Central nervous system involvement in acute lymphoblastic leukemia is mediated by vascular endothelial growth factor
Treatment of the central nervous system in acute lymphoblastic leukemia is critical, even in the absence of detectable involvement at diagnosis. This suggests subclinical involvement in many ALL patients at diagnosis. Multiple factors have been evaluated in relation to CNS involvement, which is described as leptomeningeal disease. This study identified vascular endothelial growth factor A (VEGF) as a mediator of CNS involvement of ALL.
The study used the immunodeficient NOD/SCID mouse model to investigate key molecular features of CNS disease in ALL, as a model to study leukemia-cell entry into the CNS. Patient ALL cells were successfully transplanted into these mice, and hematopoietic stem cell and meningeal cell suspensions were evaluated after autopsy. An in vivo component of the study saw mice assigned to receive bevacizumab, an inhibitor of VEGF, or placebo.

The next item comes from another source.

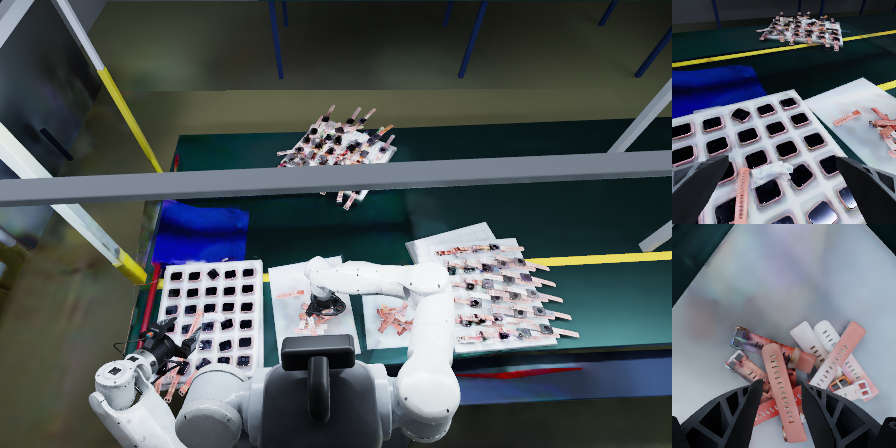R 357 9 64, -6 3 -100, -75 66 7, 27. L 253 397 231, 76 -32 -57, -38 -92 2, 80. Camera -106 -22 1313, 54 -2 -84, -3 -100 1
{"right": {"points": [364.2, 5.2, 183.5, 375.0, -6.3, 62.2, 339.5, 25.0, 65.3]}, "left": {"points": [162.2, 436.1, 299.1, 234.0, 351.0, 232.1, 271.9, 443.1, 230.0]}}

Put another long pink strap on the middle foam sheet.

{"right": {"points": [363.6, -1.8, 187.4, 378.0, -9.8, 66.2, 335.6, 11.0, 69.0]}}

Overt leukemia was seen in all transplanted mice, and 9 of 15 developed CNS symptoms. The CNS+ phenotype was maintained with subsequent transplantations, indicating that CNS involvement is intrinsic to the ALL cell. CNS+ ALL was identified as having increased expression of VEGF, which regulates vascular permeability and transendothelial migration in addition to angiogenesis. The overall growth and proliferation of the ALL cells was not affected by VEGF capture in vitro by bevacizumab, but transendothelial ALL cell migration was decreased. This was replicated in vivo, with a clear reduction in CNS leukemia seen in the bevacizumab treated mice, although no reduction in their leukemia was observed.
While 9 mice developed CNS leukemia, this did not correspond to the patients from whom the xenografts were derived. As such, it is difficult to extrapolate completely from the mouse model to the human disease.